Samer Dhillon: Basketball's Most Interesting Man

    Student-athlete Samer Dhillon at work in the lab.
    Dec. 8, 2015

    by Sarah Bergstrom

    Samer Dhillon is not your average college basketball player. In fact, he's hardly your average 20-year-old college student at all. This year, the 6-foot-8 USC men's basketball forward is making his case as the most interesting man in NCAA basketball. But Dhillon's aspirations extend far beyond the reach of even his diverse collegiate pursuits.

    To say it all started when Dhillon stepped foot on campus in Los Angeles wouldn't really be fair. Growing up as a smart and motivated kid in Sacramento, California, he was guided by one simple but passionate mantra: "If you want to succeed as bad you want to breathe then you will be successful." For Dhillon, this didn't mean pursuing success in just one field however. High school student body president and Valedictorian, he saw the world and all the opportunities post-graduation life presented as his for the taking.

    "When I think back I'm really just in complete and utter shock," explains Dhillon, now a junior at USC. "Two and a half years ago I was sitting in a high school classroom in Sacramento. Two and a half years later, with everything I'm doing, it's just hard to believe. "

    If Dhillon can hardly wrap his mind around his life, most people definitely won't be able to. In list form it sounds intimidating, and the details make it even more so. Where to begin?

    The junior runs his own investment advisory firm, Quest Investment Firm, worth an estimated three million dollars. He's pretty confident he's one of the youngest investment advisers/portfolio managers in United States history to own his own firm and nothing about the intensity with which he discusses his business suggests otherwise. The growth of his company in the last year has led to his nomination for the Top Wealth Manager Award of the Year in Los Angeles, a recognition the 20-year-old is honored to simply be in contention for.
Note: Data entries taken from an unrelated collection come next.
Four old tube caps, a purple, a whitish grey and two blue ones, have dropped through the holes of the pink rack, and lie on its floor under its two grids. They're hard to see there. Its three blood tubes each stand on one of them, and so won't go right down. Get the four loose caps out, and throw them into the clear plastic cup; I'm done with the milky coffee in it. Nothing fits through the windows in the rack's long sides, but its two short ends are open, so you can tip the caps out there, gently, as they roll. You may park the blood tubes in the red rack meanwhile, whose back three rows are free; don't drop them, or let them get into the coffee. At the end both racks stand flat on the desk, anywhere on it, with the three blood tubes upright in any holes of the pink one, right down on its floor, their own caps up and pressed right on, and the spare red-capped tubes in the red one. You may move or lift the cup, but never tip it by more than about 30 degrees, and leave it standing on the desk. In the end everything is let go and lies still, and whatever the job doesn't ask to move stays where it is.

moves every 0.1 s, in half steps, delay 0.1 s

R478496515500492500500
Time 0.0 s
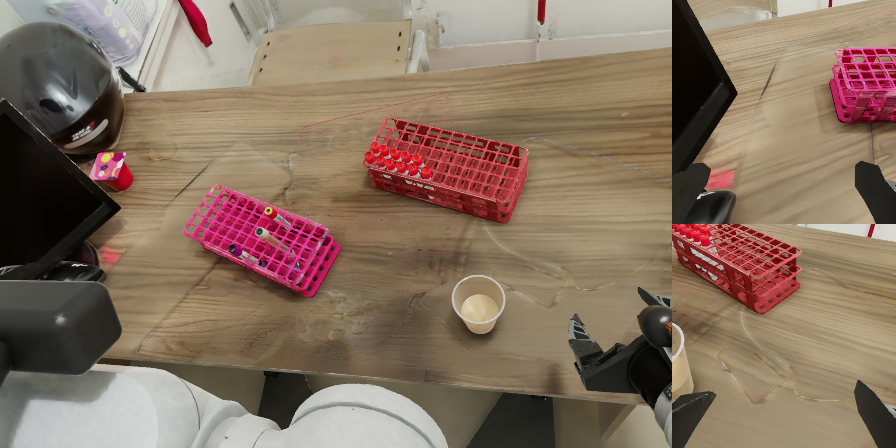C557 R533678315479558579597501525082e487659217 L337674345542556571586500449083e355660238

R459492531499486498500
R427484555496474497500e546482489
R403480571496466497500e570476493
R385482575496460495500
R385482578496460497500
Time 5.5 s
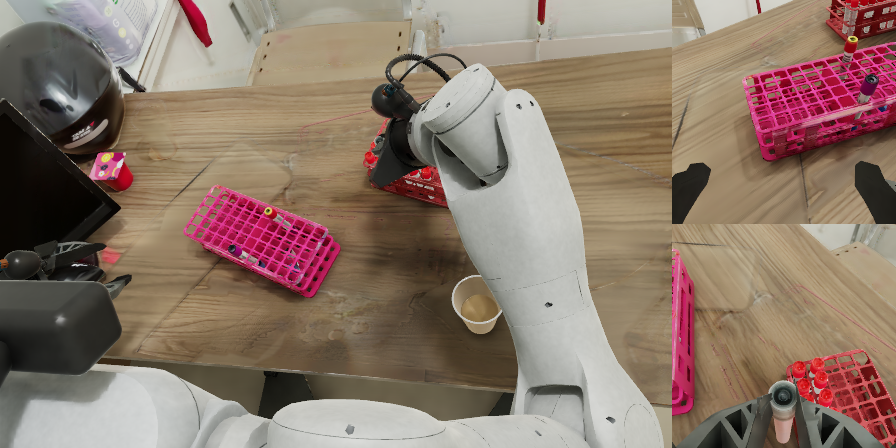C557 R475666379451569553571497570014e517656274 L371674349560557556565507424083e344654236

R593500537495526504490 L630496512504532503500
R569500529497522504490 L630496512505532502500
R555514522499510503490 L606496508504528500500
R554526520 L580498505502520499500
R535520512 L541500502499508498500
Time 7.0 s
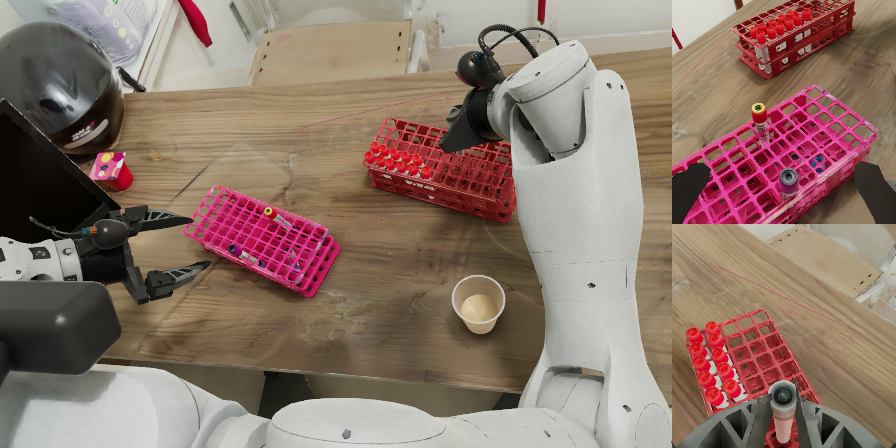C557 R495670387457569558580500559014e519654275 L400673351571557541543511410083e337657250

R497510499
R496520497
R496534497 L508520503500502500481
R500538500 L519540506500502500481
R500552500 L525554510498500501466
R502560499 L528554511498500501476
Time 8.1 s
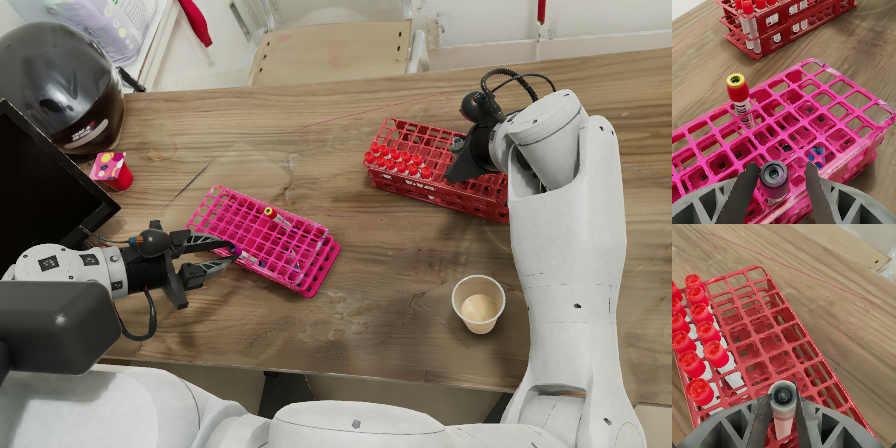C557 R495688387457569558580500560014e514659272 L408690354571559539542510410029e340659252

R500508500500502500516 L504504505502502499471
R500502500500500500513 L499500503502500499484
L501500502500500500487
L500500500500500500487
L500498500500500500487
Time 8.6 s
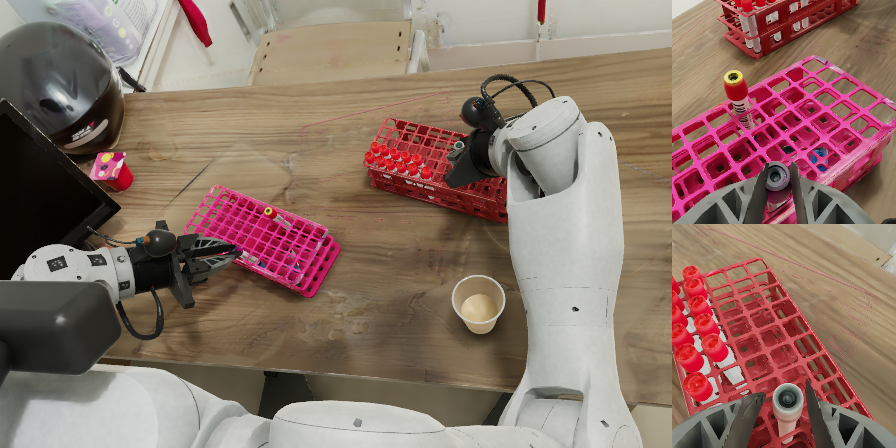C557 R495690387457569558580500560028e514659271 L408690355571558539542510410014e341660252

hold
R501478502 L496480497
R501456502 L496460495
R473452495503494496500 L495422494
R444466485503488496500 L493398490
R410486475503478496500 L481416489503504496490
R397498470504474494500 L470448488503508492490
    When he's not deciding how to best invest the money of his various clients, or directing his three employees in how to do the same, Dhillon is pouring equal amounts of efforts into his passion for the medical field. A neuroscience and pre-med major at USC, the junior spends 10 hours each week doing Alzheimers research at the Loni Institute of Neuroimagery at Keck Medical Center, studying the point at which things begin to go wrong for the human brain in aging.



    This fall, Dhillon added more to his plate, launching the first-ever mobile health clinic at USC in an effort to provide better healthcare options for underprivileged members of the local community. Working with doctors from Keck, Dhillon and several other pre-med students spend anywhere from eight to 12 hours each week educating patients and providing basic medical services. His vision for the clinic derived from his firm belief that all people deserve equal health care, regardless of background or social status. When Dhillon heard that UCLA had been operating a clinic for years, he set about to ensure USC would have one too.

    This summer, the never-stationary junior shadowed Keck's Chief of Neurosurgery in the operating room, watching surgeries on a weekly basis and getting a hands-on opportunity to see if neurosurgery was really the path he wanted to pursue. According to Dhillon, after watching a surgery in which a hole was drilled into a man's head, he had never been more certain about his career goals.

    Perhaps the most fascinating aspect of Dhillon's multi-faceted life is that the thing he's most passionate about, playing college basketball, comes far down on this list of accomplishments. One of the first Indian basketball players to compete in a BCS conference, Dhillon absolutely loves being a member of the Trojan team. He's only played in nine games in his career, but the forward's contributions both on and off the court make everything worth it.

    "I want to keep our team together. I try and motivate them from the sidelines to be the best they can, and I also want to motivate them in school," explained Dhillon. "I try to study with my teammates and help them see their potential for a future after basketball. There's a big life after you finish these four years and I want them to be prepared. Whatever I can do to help my team be the greatest, that's what I want to do and that's what I see as my role."

    From the outside looking in, it may appear as if Dhillon easily excels in anything he sets his mind to. But for the wealth manager/basketball player/aspiring neurosurgeon he simply aims to squeeze everything he can out of each day he's given. Whether it's talking business with head coach Andy Enfield (a successful businessman himself), treating his teammates to an oceanside dinner in Malibu (limo included), or running around Disneyland like a 10-year-old kid, Dhillon wants to do it all.

    In the next two years, his goals include a Trojan berth in the NCAA tournament, graduating with close to a 4.0 and securing a spot in one of the best medical schools in the country. His vision doesn't stop there though. Dhillon wants to make the cover of Forbes magazine by age 28, become both a real estate mogul and neurosurgeon and travel the world.

    "I think that the way I'm wired," Dhillon laughed. "I want to do everything to the fullest. I want to be the best I can possibly be at everything."